In a previous post, my brother Danny wrote about the well thought-out things HE said to Colleen after hearing of Annie’s diagnosis. I don’t know the exact contents of that email he sent to her eighteen months ago, but I know that one thing he said was something along the lines of “Annie is going to be so loved by so many people.” And we all know I RARELY admit when this happens, but DANNY WAS RIGHT. I just don’t think even he knew how right he was at the time. Although I am sad every day that I am an ocean away from my sister, brother-in-law and niece, I know that every day Annie is surrounded by so many students, teachers, faculty and even Italian strangers who absolutely love and adore her. And she gives them so much love in return.
Annie with Aunt Kay and Uncle Danny in our neighborhood park in Rome.
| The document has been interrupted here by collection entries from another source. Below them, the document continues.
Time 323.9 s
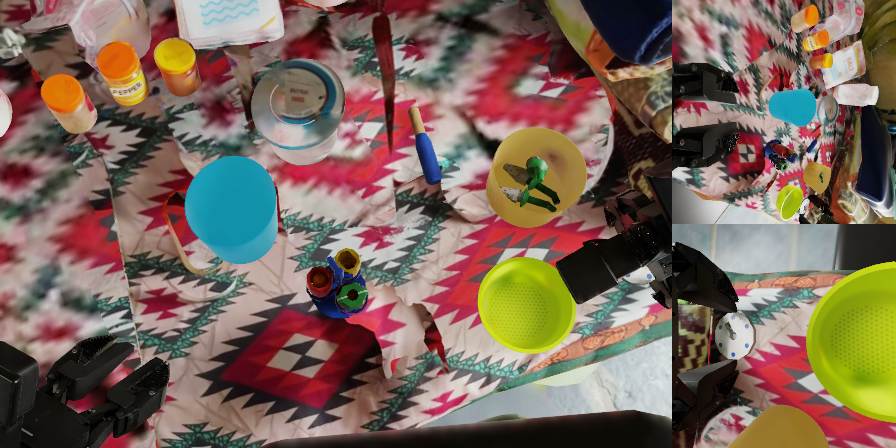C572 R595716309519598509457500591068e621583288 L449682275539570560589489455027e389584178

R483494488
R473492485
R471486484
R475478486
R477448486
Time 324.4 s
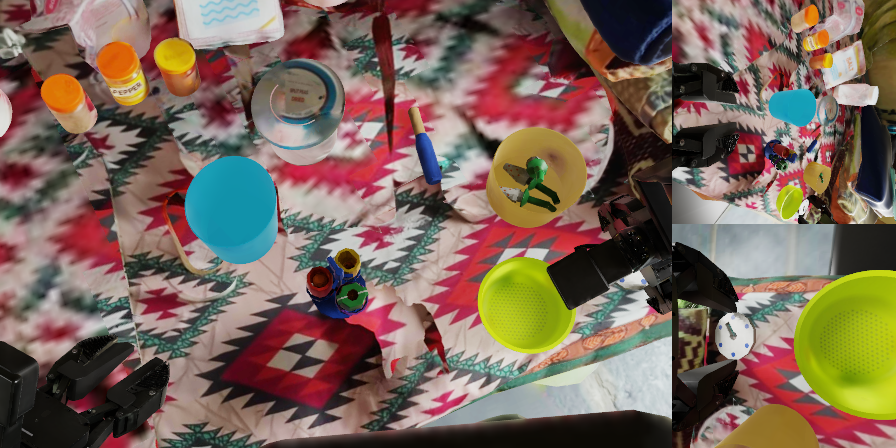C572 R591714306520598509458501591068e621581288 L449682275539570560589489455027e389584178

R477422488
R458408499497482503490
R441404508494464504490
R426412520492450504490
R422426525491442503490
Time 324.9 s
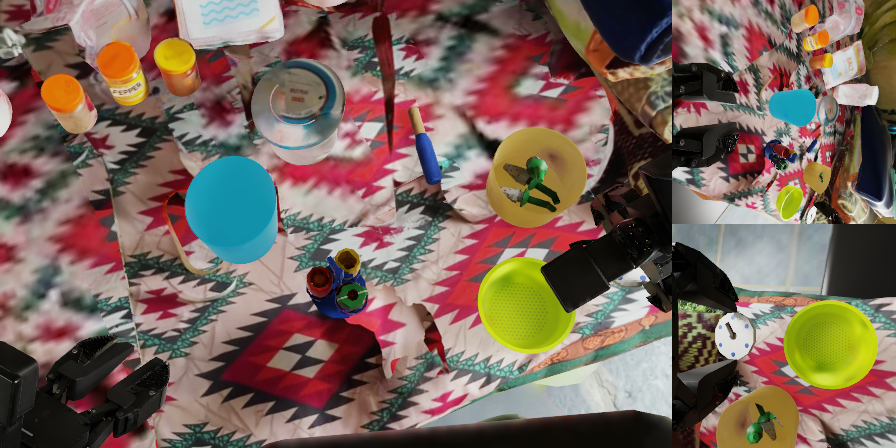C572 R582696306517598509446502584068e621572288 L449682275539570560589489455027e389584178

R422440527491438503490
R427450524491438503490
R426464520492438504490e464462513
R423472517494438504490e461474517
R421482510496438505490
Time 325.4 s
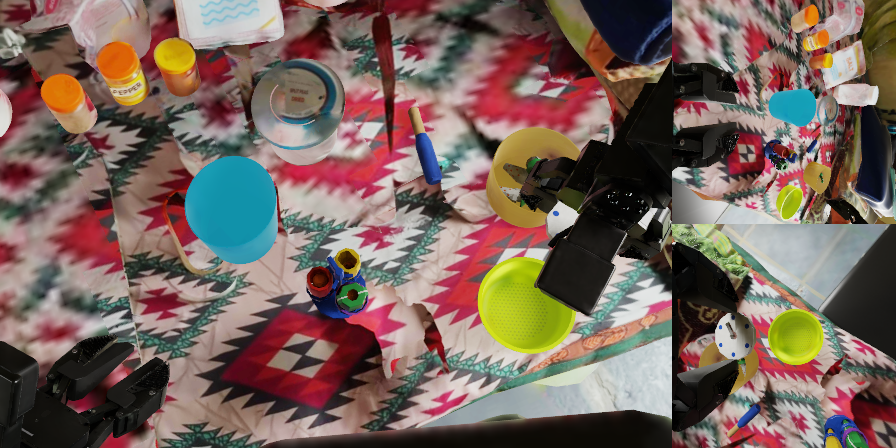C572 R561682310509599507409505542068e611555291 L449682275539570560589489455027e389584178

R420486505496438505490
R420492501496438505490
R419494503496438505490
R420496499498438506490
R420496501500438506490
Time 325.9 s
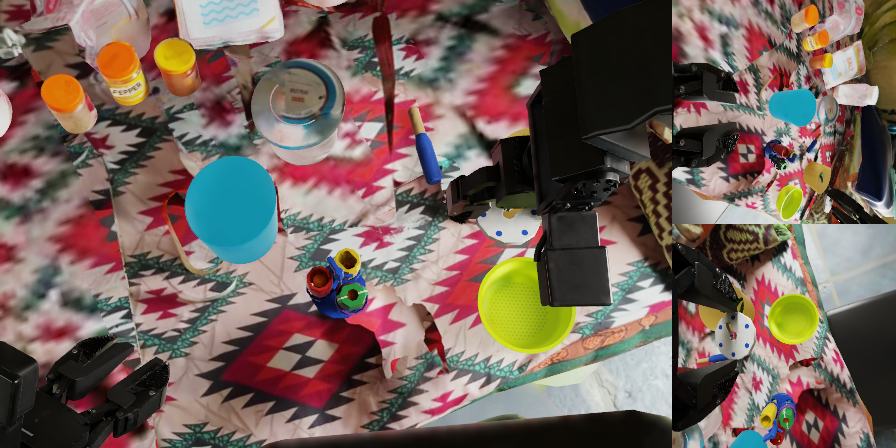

This weekend, I had the honor of spending a little bit of time with the 94 year old grandmother of one of my best friends, Sandy Reitman. When our friend Jon asked this incredible woman if she had any advice for the younger generations, she calmly responded, “I live my life based on two words. ‘Attitude’ and ‘Acceptance’, and if you have one then you’ve got the other.” As I thought about this later on, I realized that a one-year old baby girl with Down Syndrome had already taught me this very same thing, although she wasn’t able to communicate it to me in words as elegantly as could Mrs. Alicia Reitman. Annie accepts absolutely everyone with open arms and a smiling face, and as she does so, she teaches others to be accepting as well. Annie doesn’t discriminate, and neither should we.